D’autres enfants et jeunes adolescents, brisés sur le plan psychique, ont choisi de se donner la mort par pendaison, à l’instar de Khouloud, 9 ans, de la zone de Ennagaz, et Jasser, 13 ans, issu de Sayada, une pauvre localité relevant de la délégation d’El Ala.
Par ailleurs, ce fléau touche également des adultes désespérés et écrasés par les difficultés de la vie. On citerait le cas d’une jeune femme âgée de 25 ans, originaire du village de Touila (délégation de Menzel Mhiri), et qui s’est immolée par le feu devant le siège du gouvernorat de Kairouan, et ce, pour protester conte le refus des responsables régionaux d’embaucher son mari, âgé de 40 ans, dans les chantiers temporaires.

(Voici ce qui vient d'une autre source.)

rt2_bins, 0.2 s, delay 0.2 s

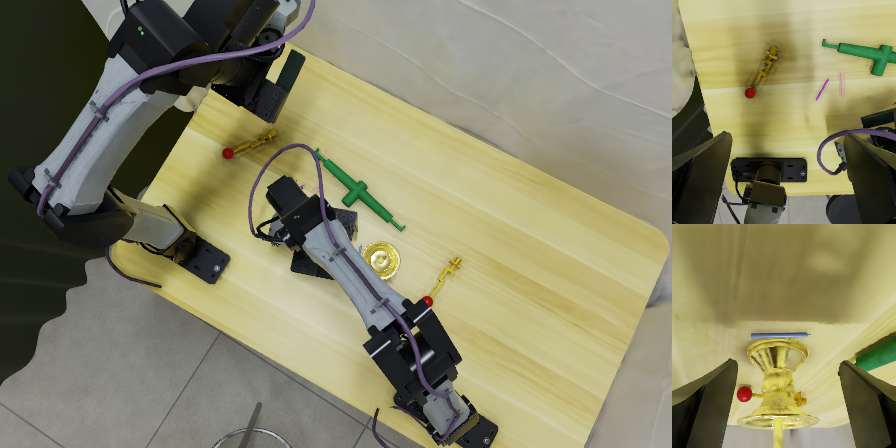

Lassée des fausses promesses, elle a fini par craquer, elle qui s’apprêtait à donner la vie au mois d’août 2023, a perdu la sienne par ce geste de désespoir !
Où sont les cellules d’écoute ?
Interrogé sur le phénomène de suicide qui a concerné, entre 2023 et le premier mois de 2024, 12 cas, M. Radhouen Fatnassi, enseignant et activiste de la société civile, nous confie : «L’adolescence est une période de la vie extrêmement importante pour la formation de la personnalité, or elle est vécue généralement dans les frustrations, les privations et la souffrance. En outre, cette période peut durer beaucoup plus longtemps qu’on ne le croit, en raison d’une scolarité longue et difficile et de difficulté à trouver du travail ».
Par ailleurs, enchaîne-t-il, « l’absence de valeurs sociales et morales, le manque de liens solides, l’échec scolaire, la misère sociale et le manque d’encadrement favorisent ces comportements suicidaires. Et puis, le taux des établissements éducatifs où il existe des cellules d’écoute est très faible. Rares sont les cellules qui font preuve de dynamisme en donnant l’occasion aux adolescents d’exprimer leurs problèmes personnels…». Et d’ajouter, en conclusion : «Par le passé, les gens étaient nécessiteux, mais ne se suicidaient pas pour autant, car les liens sociaux et familiaux étaient solides, ce qui permettait de franchir l’adolescence sans gros problème… Ce n’est plus le cas aujourd’hui où le traitement médiatique du suicide a eu des répercussions néfastes sur des individus vulnérables et désemparés…».